A weeping collapse into her arms? This was probably better. But still she resented her son for being calm, and for wondering what would happen to him. She was relieved and she was furious and she was sad almost beyond tolerance. Would death itself be like this, so awkward and ordinary? She could see that it might. It might prove surprising mainly in its resemblance to every other event. It would not necessarily mean the end of unspoken emotions or self-concern; it might not even be the end of social embarrassment. Sitting at her kitchen table with a Mason jar full of hothouse tulips and her son's half-eaten sandwich, with the virus buzzing in her blood, she saw that she could leave her life worried only for herself, surrounded by people who would hold her hand and stroke her forehead and who would be wishing, under their grief, that she'd get through with her dying so they could continue their lives. Who'd be grateful it was her and not them.

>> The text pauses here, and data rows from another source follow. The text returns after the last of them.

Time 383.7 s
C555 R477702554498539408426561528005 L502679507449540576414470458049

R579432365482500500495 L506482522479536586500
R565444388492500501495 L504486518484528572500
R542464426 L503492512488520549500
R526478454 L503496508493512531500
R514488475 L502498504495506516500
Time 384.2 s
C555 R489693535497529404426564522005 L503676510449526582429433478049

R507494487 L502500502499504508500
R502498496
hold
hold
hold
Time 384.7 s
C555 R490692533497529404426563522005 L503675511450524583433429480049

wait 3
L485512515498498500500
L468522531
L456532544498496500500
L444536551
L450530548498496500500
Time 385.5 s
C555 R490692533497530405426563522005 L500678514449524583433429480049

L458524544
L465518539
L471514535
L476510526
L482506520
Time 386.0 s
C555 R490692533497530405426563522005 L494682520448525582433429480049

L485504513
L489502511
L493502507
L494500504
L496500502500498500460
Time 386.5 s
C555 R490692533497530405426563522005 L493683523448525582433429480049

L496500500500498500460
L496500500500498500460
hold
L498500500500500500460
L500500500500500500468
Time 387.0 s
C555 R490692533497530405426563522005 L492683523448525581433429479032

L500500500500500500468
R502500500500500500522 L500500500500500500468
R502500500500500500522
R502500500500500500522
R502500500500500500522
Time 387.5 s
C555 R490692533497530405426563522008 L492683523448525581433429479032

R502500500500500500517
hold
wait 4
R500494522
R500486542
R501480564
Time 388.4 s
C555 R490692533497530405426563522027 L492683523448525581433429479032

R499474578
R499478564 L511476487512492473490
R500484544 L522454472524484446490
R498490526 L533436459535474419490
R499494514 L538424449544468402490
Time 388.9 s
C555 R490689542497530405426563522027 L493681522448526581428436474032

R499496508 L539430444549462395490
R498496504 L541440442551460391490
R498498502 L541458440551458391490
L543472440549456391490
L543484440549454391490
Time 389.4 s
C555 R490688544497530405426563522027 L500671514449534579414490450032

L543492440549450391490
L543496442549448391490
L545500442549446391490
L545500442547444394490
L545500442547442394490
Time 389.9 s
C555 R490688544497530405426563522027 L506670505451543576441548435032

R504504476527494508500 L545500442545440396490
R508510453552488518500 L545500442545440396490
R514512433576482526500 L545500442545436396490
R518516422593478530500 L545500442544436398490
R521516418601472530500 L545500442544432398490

  This wasn't what she wanted, this bitterness and hollow fear. She wanted transcendence. She wanted bliss.

  No. Not even that. She wanted to go on buying groceries and listening to music and reading the, newspaper in bed. She was so present in those daily details, so attached to them, that she realized, suddenly, she was not going to die. She was not going to die. She was too entirely here in the room, in her skin.

  She lifted her wrist to her face, smelled her own flesh. Then she reached over and picked up Jamal's half-eaten sandwich. It bore the imprint of his teeth. She sat at the table holding it.

  “Well, hon,” Cassandra said over the telephone, “what did you expect him to do?”

  “I don't know,” Zoe answered. “I honestly don't.”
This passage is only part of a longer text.